Массюб жил теперь совсем один в своей серой комнатке, не выходя из нее, можно сказать, замкнувшись в своем страхе и стараясь нацепить на него маску отвращения. Большинство больных брали болезнь лаской, старались приручить ее, сбить с толку своим терпением, покорностью. Но Массюб никогда не принадлежал к числу тех, кто умеет противопоставить событиям то терпение и ту покорность, что делают разящую судьбу несправедливой, и которые, подобно ритуальной одежде, словно тихо готовят к смерти. С ужасающей логикой он все так же оберегал себя от чужой жалости цинизмом и насмехался над своей бедой, как смеялся над напастями других. Как он ругал снег, так он ругал и смерть, словно и она сыпалась на него сквозь дырявый зонт. Он противопоставлял всем попыткам участия силу отрицания, которая, не давая себя подтачивать, иногда начинала мрачно бушевать, и под которой он яростно скрывал то, что скорее всего могло вызвать к нему уважение. Но он не соизволял выказать ничего из того, что могло бы заставить его полюбить, и отталкивал с насмешливым видом любые побуждения к дружбе, словно ему было безразлично, знают ли все эти люди, чье презрение к себе он чувствовал, правду о нем или нет. Поддерживать их в неведении, в ослеплении, даже в несправедливости к нему — в конечном счете, это еще могло быть и местью.

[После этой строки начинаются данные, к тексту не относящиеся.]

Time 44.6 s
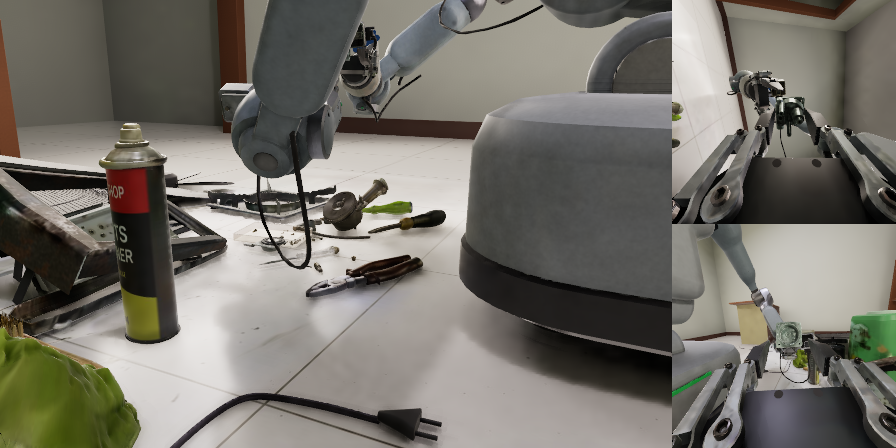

Поскольку состояние Массюба внезапно ухудшилось, врачи нарочито потеряли к нему интерес, и смерть его была в руках сестры Сен-Гилэр, которая, как хорошая хозяйка, уже подумывала о дезинфекции. По стечению обстоятельств, которое, возможно, и было простым совпадением, но повторялось почти каждый раз, как в Доме появлялся умирающий или оперируемый, доктор стал более сухо принимать больных и поговаривать о научной командировке в Швейцарию… Симон, наверное, один не верил в смерть Массюба. Он не верил, что умирающий Массюб упорствовал бы в сокрытии своей тайны, как это делал бы человек, уверенный в том, что выживет. Он говорил себе, что Массюб не может уйти вот так, прежде, чем увидит Праздник, прежде, чем услышит Пондоржа, как изгой, как если бы он не принадлежал к Обрыву Арменаз; он говорил себе, что Обрыв Арменаз, эта душа, присутствующая во всех его членах, должна была удержать его; он наивно подходил к нему с человеческой меркой, пытаясь вписать его, хотя бы раз, пусть только чтобы успокоиться, в привычный мир, знакомую главу, не видя, что таким образом совершает ошибку, за которую столько корил остальных.